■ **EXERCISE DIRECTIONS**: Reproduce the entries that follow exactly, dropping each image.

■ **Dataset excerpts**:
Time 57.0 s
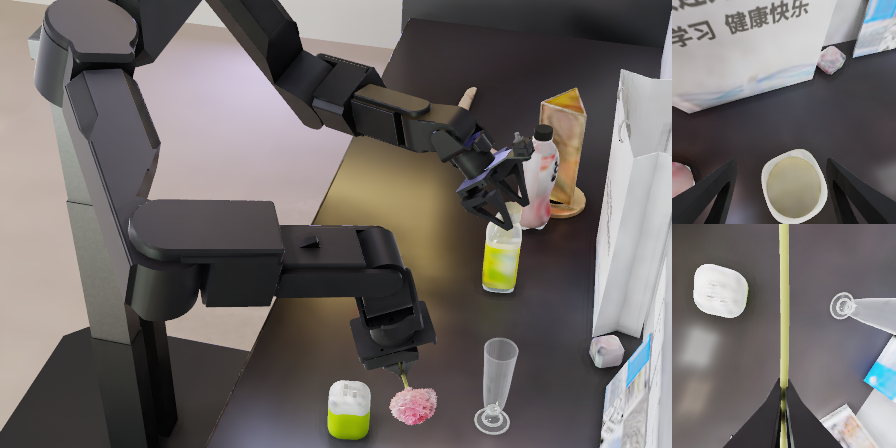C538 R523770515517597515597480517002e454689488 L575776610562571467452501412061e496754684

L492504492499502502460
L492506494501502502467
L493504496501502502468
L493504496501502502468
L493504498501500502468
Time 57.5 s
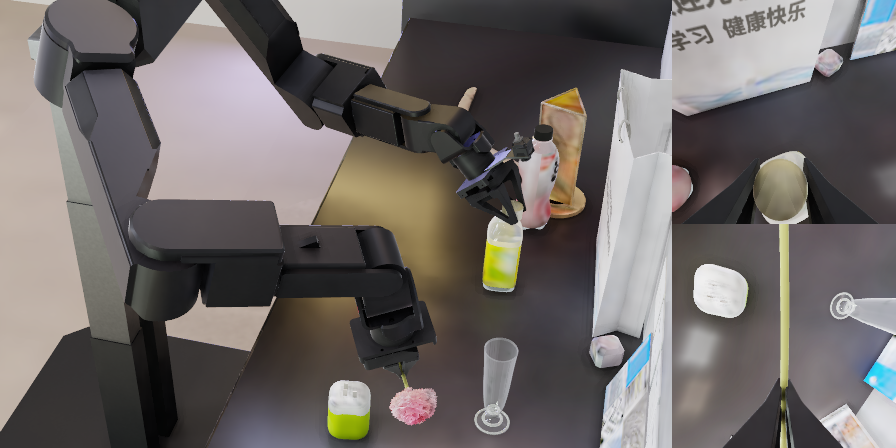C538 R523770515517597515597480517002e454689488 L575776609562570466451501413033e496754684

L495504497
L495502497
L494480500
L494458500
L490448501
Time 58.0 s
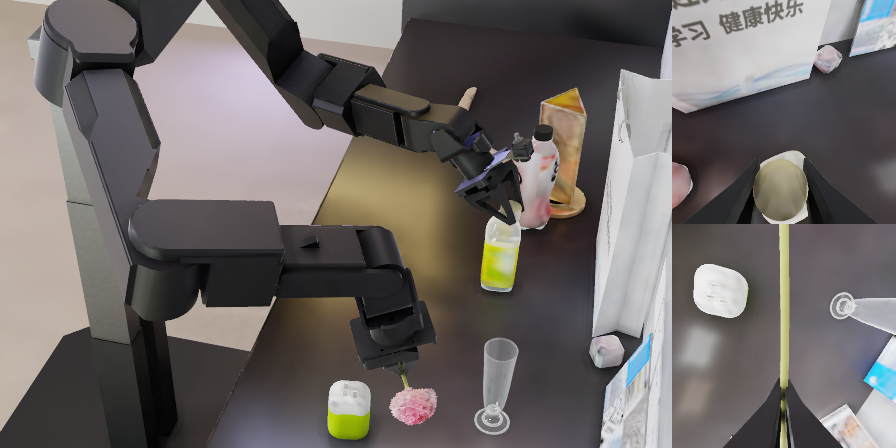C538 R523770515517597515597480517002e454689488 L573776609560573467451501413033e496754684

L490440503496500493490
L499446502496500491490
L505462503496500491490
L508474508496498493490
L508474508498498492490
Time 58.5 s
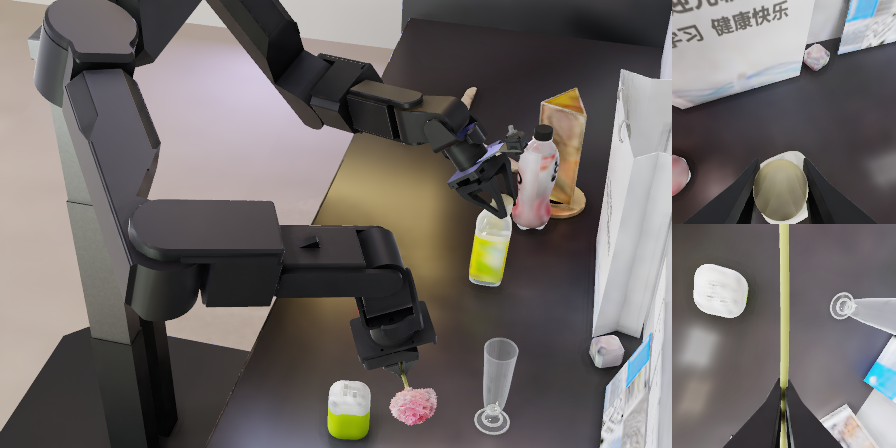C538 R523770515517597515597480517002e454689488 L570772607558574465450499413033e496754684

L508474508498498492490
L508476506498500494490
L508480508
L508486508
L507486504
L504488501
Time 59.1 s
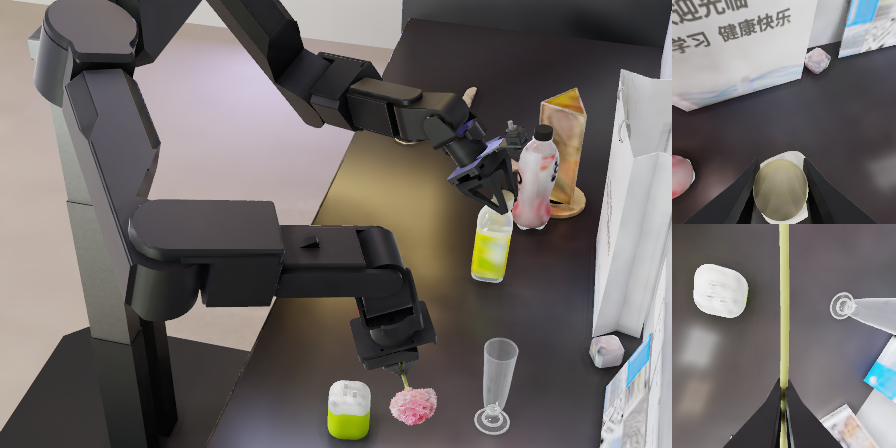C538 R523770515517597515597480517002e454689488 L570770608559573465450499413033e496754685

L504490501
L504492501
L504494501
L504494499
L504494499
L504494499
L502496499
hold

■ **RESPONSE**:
Time 57.0 s
C538 R523770515517597515597480517002e454689488 L575776610562571467452501412061e496754684

L492504492499502502460
L492506494501502502467
L493504496501502502468
L493504496501502502468
L493504498501500502468
Time 57.5 s
C538 R523770515517597515597480517002e454689488 L575776609562570466451501413033e496754684

L495504497
L495502497
L494480500
L494458500
L490448501
Time 58.0 s
C538 R523770515517597515597480517002e454689488 L573776609560573467451501413033e496754684

L490440503496500493490
L499446502496500491490
L505462503496500491490
L508474508496498493490
L508474508498498492490
Time 58.5 s
C538 R523770515517597515597480517002e454689488 L570772607558574465450499413033e496754684

L508474508498498492490
L508476506498500494490
L508480508
L508486508
L507486504
L504488501
Time 59.1 s
C538 R523770515517597515597480517002e454689488 L570770608559573465450499413033e496754685

L504490501
L504492501
L504494501
L504494499
L504494499
L504494499
L502496499
hold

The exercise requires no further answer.